For the function $f(x)=x+\frac{1}{x}, x \in[1,3]$, the value of $c$ for the Lagrange's mean value theoremĀ is
(a) 1
(b) $\sqrt{3}$
(c) 2
(d) none of these
(b) $\sqrt{3}$
We have
$f(x)=x+\frac{1}{x}=\frac{x^{2}+1}{x}$
Clearly, $f(x)$ is continuous on $[1,3]$ and derivable on $(1,3)$.
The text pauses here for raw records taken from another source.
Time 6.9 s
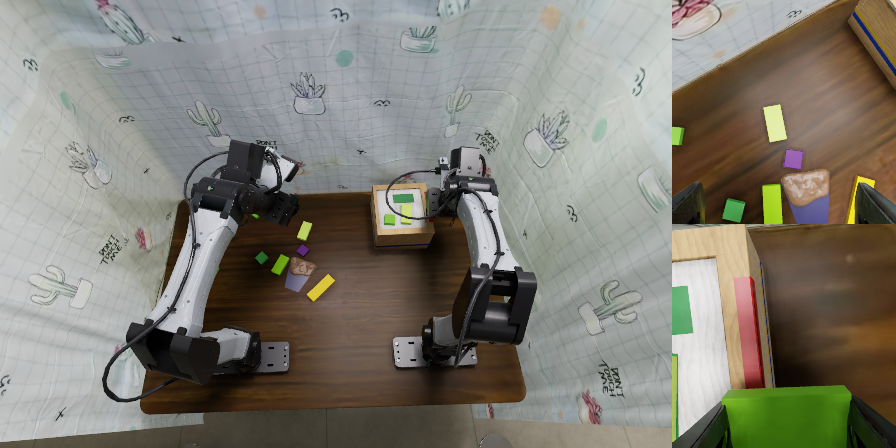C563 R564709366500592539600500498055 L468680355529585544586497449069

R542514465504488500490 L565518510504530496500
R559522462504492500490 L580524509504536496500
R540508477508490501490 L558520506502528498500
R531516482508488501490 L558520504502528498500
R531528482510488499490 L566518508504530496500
Thus, both the conditions of Lagrange's theorem are satisfied.
Consequently, there exists $c \in(1,3)$ such that
$f^{\prime}(c)=\frac{f(3)-f(1)}{3-1}=\frac{f(3)-f(1)}{2}$
Now, $f(x)=\frac{x^{2}+1}{x}$
$f^{\prime}(x)=\frac{x^{2}-1}{x^{2}}, f(1)=2, f(3)=\frac{10}{3}$
$\therefore f^{\prime}(x)=\frac{f(3)-f(1)}{2}$
$\Rightarrow \frac{x^{2}-1}{x^{2}}=\frac{4}{6}$
$\Rightarrow \frac{x^{2}-1}{x^{2}}=\frac{2}{3}$
$\Rightarrow 3 x^{2}-3=2 x^{2}$
$\Rightarrow x=\pm \sqrt{3}$
Thus, $c=\sqrt{3} \in(1,3)$ such that $f^{\prime}(c)=\frac{f(3)-f(1)}{3-1}$